Efficacy of compression of different capacitance beds in the amelioration of orthostatic hypotension.

J C Denq1, T L Opfer-Gehrking, M Giuliani, J Felten, V A Convertino, P A Low.   

Abstract

Orthostatic hypotension (OH) is the most disabling and serious manifestation of adrenergic failure, occurring in the autonomic neuropathies, pure autonomic failure (PAF) and multiple system atrophy (MSA). No specific treatment is currently available for most etiologies of OH. A reduction in venous capacity, secondary to some physical counter maneuvers (e.g., squatting or leg crossing), or the use of compressive garments, can ameliorate OH. However, there is little information on the differential efficacy, or the mechanisms of improvement, engendered by compression of specific capacitance beds. We therefore evaluated the efficacy of compression of specific compartments (calves, thighs, low abdomen, calves and thighs, and all compartments combined), using a modified antigravity suit, on the end-points of orthostatic blood pressure, and symptoms of orthostatic intolerance.
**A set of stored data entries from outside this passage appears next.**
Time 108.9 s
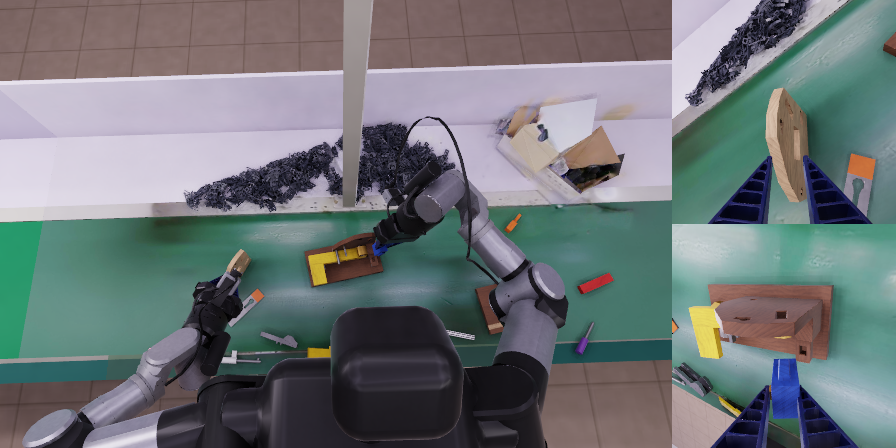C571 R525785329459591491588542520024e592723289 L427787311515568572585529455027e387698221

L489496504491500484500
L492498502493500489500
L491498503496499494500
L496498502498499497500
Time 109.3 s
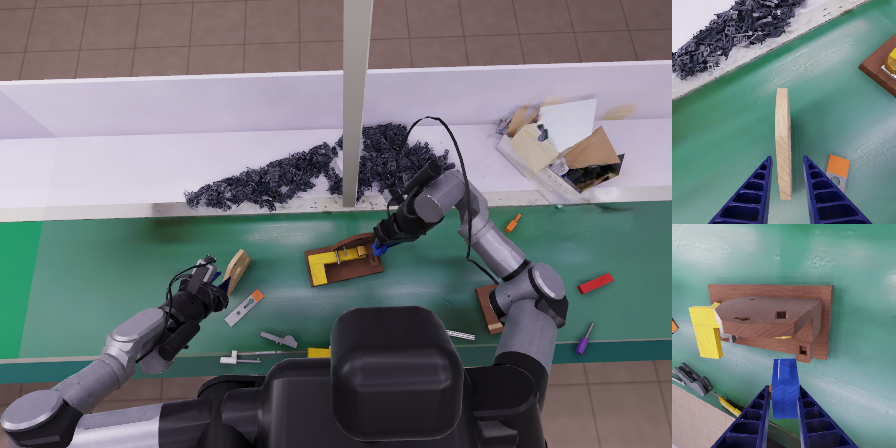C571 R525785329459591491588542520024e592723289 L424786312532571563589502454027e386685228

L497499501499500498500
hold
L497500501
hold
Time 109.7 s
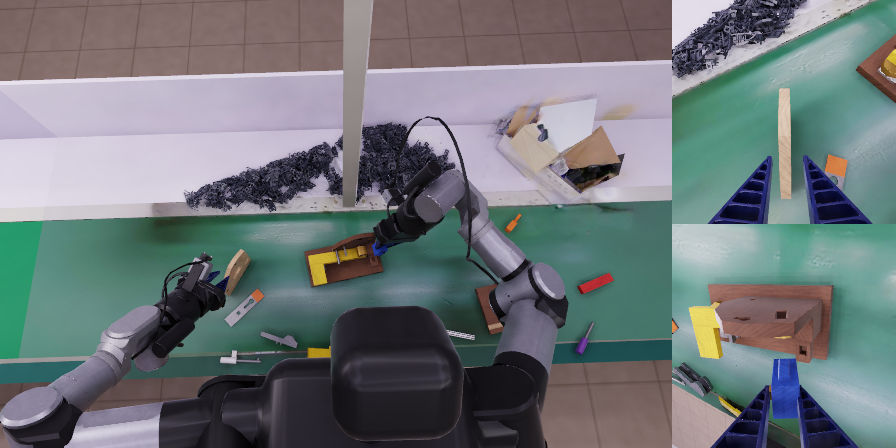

Fourteen patients (PAF, n = 9; MSA, n = 3; diabetic autonomic neuropathy, n = 2; five males and nine females) with clinical OH were studied. The mean age was 62 years (range 31-78). The mean +/- SEM orthostatic systolic blood pressure when all compartments were compressed was 115.9 +/- 7.4 mmHg, significantly improved (p < 0.001) over the head-up tilt value without compression of 89.6 +/- 7.0 mmHg. The abdomen was the only single compartment whose compression significantly reduced OH (p < 0.005). There was a significant increase of peripheral resistance index (PRI) with compression of abdomen (p < 0.001) or all compartments (p < 0.001); end-diastolic index and cardiac index did not change. We conclude that denervation increases vascular capacity, and that venous compression improves OH by reducing this capacity and increasing PRI. Compression of all compartments is the most efficacious, followed by abdominal compression, whereas leg compression alone was less effective, presumably reflecting the large capacity of the abdomen relative to the legs.

Entities:  

Keywords:  NASA Discipline Cardiopulmonary; Non-NASA Center

Mesh:

Year:  1997        PMID: 9430805     DOI: 10.1007/bf02267725

Source DB:  PubMed          Journal:  Clin Auton Res        ISSN: 0959-9851            Impact factor:   4.435


  16 in total

1.  Treatment of postural hypotension with a counter-pressure garment.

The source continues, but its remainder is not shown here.